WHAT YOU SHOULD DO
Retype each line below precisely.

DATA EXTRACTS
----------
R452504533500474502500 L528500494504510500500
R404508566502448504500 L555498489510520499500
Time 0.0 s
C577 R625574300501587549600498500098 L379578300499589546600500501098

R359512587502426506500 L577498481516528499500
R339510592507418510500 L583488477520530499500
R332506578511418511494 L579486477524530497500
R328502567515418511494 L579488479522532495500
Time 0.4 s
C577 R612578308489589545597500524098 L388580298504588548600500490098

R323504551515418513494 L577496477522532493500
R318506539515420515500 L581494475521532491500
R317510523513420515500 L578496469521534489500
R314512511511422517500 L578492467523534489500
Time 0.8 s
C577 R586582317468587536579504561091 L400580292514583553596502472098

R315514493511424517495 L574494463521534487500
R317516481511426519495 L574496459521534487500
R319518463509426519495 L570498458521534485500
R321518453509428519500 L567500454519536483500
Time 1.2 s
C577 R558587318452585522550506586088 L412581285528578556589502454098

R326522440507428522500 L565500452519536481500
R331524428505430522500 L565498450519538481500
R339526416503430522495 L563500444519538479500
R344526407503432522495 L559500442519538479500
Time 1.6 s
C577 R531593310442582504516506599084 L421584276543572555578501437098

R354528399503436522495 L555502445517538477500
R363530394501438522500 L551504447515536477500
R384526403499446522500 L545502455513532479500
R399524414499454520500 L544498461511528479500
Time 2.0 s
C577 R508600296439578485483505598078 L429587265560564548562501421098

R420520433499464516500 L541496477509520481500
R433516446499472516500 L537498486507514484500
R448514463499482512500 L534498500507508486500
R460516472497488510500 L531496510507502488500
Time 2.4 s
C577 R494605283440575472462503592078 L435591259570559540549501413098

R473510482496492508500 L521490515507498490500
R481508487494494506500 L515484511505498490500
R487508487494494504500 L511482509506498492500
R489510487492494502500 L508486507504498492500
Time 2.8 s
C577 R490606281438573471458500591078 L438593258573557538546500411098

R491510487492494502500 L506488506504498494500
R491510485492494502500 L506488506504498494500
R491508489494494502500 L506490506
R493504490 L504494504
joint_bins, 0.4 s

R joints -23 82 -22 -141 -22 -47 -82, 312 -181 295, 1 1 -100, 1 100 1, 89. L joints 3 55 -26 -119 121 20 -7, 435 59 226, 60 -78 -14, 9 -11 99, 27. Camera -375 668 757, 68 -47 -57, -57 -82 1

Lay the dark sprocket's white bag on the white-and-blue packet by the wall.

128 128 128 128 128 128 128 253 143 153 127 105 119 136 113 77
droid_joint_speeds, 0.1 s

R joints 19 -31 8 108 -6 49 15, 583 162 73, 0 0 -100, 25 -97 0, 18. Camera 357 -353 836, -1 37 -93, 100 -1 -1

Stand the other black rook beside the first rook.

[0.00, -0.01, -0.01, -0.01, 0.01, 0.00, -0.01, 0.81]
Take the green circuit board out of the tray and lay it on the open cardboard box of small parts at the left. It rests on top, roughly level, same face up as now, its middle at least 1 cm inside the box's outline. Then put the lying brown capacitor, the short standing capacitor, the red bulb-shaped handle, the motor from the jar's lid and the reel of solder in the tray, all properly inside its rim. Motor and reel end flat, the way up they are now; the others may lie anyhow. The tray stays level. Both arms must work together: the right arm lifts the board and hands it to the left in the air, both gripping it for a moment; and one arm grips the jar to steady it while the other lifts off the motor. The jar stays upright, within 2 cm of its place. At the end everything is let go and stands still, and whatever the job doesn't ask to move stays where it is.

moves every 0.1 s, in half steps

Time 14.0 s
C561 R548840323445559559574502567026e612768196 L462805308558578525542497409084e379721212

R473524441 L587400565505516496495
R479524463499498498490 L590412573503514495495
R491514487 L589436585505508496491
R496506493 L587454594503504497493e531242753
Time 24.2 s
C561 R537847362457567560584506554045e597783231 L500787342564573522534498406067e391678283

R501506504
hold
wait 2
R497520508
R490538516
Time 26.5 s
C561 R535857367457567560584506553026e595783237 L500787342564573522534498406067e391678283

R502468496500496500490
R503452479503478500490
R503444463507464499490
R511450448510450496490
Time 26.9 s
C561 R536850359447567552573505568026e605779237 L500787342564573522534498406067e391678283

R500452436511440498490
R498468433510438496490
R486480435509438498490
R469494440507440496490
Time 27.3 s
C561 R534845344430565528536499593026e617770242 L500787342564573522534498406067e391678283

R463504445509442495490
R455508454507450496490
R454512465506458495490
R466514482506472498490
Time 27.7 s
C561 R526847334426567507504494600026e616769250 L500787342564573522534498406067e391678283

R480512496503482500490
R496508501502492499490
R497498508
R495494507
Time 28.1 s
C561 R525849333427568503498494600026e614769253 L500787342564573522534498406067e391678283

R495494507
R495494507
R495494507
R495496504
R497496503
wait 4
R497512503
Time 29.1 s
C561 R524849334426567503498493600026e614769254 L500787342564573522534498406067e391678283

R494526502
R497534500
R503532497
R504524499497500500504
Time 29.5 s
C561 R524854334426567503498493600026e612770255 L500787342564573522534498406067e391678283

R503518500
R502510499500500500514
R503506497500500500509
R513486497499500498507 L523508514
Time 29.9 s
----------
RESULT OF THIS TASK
R452504533500474502500 L528500494504510500500
R404508566502448504500 L555498489510520499500
Time 0.0 s
C577 R625574300501587549600498500098 L379578300499589546600500501098

R359512587502426506500 L577498481516528499500
R339510592507418510500 L583488477520530499500
R332506578511418511494 L579486477524530497500
R328502567515418511494 L579488479522532495500
Time 0.4 s
C577 R612578308489589545597500524098 L388580298504588548600500490098

R323504551515418513494 L577496477522532493500
R318506539515420515500 L581494475521532491500
R317510523513420515500 L578496469521534489500
R314512511511422517500 L578492467523534489500
Time 0.8 s
C577 R586582317468587536579504561091 L400580292514583553596502472098

R315514493511424517495 L574494463521534487500
R317516481511426519495 L574496459521534487500
R319518463509426519495 L570498458521534485500
R321518453509428519500 L567500454519536483500
Time 1.2 s
C577 R558587318452585522550506586088 L412581285528578556589502454098

R326522440507428522500 L565500452519536481500
R331524428505430522500 L565498450519538481500
R339526416503430522495 L563500444519538479500
R344526407503432522495 L559500442519538479500
Time 1.6 s
C577 R531593310442582504516506599084 L421584276543572555578501437098

R354528399503436522495 L555502445517538477500
R363530394501438522500 L551504447515536477500
R384526403499446522500 L545502455513532479500
R399524414499454520500 L544498461511528479500
Time 2.0 s
C577 R508600296439578485483505598078 L429587265560564548562501421098

R420520433499464516500 L541496477509520481500
R433516446499472516500 L537498486507514484500
R448514463499482512500 L534498500507508486500
R460516472497488510500 L531496510507502488500
Time 2.4 s
C577 R494605283440575472462503592078 L435591259570559540549501413098

R473510482496492508500 L521490515507498490500
R481508487494494506500 L515484511505498490500
R487508487494494504500 L511482509506498492500
R489510487492494502500 L508486507504498492500
Time 2.8 s
C577 R490606281438573471458500591078 L438593258573557538546500411098

R491510487492494502500 L506488506504498494500
R491510485492494502500 L506488506504498494500
R491508489494494502500 L506490506
R493504490 L504494504
joint_bins, 0.4 s

R joints -23 82 -22 -141 -22 -47 -82, 312 -181 295, 1 1 -100, 1 100 1, 89. L joints 3 55 -26 -119 121 20 -7, 435 59 226, 60 -78 -14, 9 -11 99, 27. Camera -375 668 757, 68 -47 -57, -57 -82 1

Lay the dark sprocket's white bag on the white-and-blue packet by the wall.

128 128 128 128 128 128 128 253 143 153 127 105 119 136 113 77
droid_joint_speeds, 0.1 s

R joints 19 -31 8 108 -6 49 15, 583 162 73, 0 0 -100, 25 -97 0, 18. Camera 357 -353 836, -1 37 -93, 100 -1 -1

Stand the other black rook beside the first rook.

[0.00, -0.01, -0.01, -0.01, 0.01, 0.00, -0.01, 0.81]
Take the green circuit board out of the tray and lay it on the open cardboard box of small parts at the left. It rests on top, roughly level, same face up as now, its middle at least 1 cm inside the box's outline. Then put the lying brown capacitor, the short standing capacitor, the red bulb-shaped handle, the motor from the jar's lid and the reel of solder in the tray, all properly inside its rim. Motor and reel end flat, the way up they are now; the others may lie anyhow. The tray stays level. Both arms must work together: the right arm lifts the board and hands it to the left in the air, both gripping it for a moment; and one arm grips the jar to steady it while the other lifts off the motor. The jar stays upright, within 2 cm of its place. At the end everything is let go and stands still, and whatever the job doesn't ask to move stays where it is.

moves every 0.1 s, in half steps

Time 14.0 s
C561 R548840323445559559574502567026e612768196 L462805308558578525542497409084e379721212

R473524441 L587400565505516496495
R479524463499498498490 L590412573503514495495
R491514487 L589436585505508496491
R496506493 L587454594503504497493e531242753
Time 24.2 s
C561 R537847362457567560584506554045e597783231 L500787342564573522534498406067e391678283

R501506504
hold
wait 2
R497520508
R490538516
Time 26.5 s
C561 R535857367457567560584506553026e595783237 L500787342564573522534498406067e391678283

R502468496500496500490
R503452479503478500490
R503444463507464499490
R511450448510450496490
Time 26.9 s
C561 R536850359447567552573505568026e605779237 L500787342564573522534498406067e391678283

R500452436511440498490
R498468433510438496490
R486480435509438498490
R469494440507440496490
Time 27.3 s
C561 R534845344430565528536499593026e617770242 L500787342564573522534498406067e391678283

R463504445509442495490
R455508454507450496490
R454512465506458495490
R466514482506472498490
Time 27.7 s
C561 R526847334426567507504494600026e616769250 L500787342564573522534498406067e391678283

R480512496503482500490
R496508501502492499490
R497498508
R495494507
Time 28.1 s
C561 R525849333427568503498494600026e614769253 L500787342564573522534498406067e391678283

R495494507
R495494507
R495494507
R495496504
R497496503
wait 4
R497512503
Time 29.1 s
C561 R524849334426567503498493600026e614769254 L500787342564573522534498406067e391678283

R494526502
R497534500
R503532497
R504524499497500500504
Time 29.5 s
C561 R524854334426567503498493600026e612770255 L500787342564573522534498406067e391678283

R503518500
R502510499500500500514
R503506497500500500509
R513486497499500498507 L523508514
Time 29.9 s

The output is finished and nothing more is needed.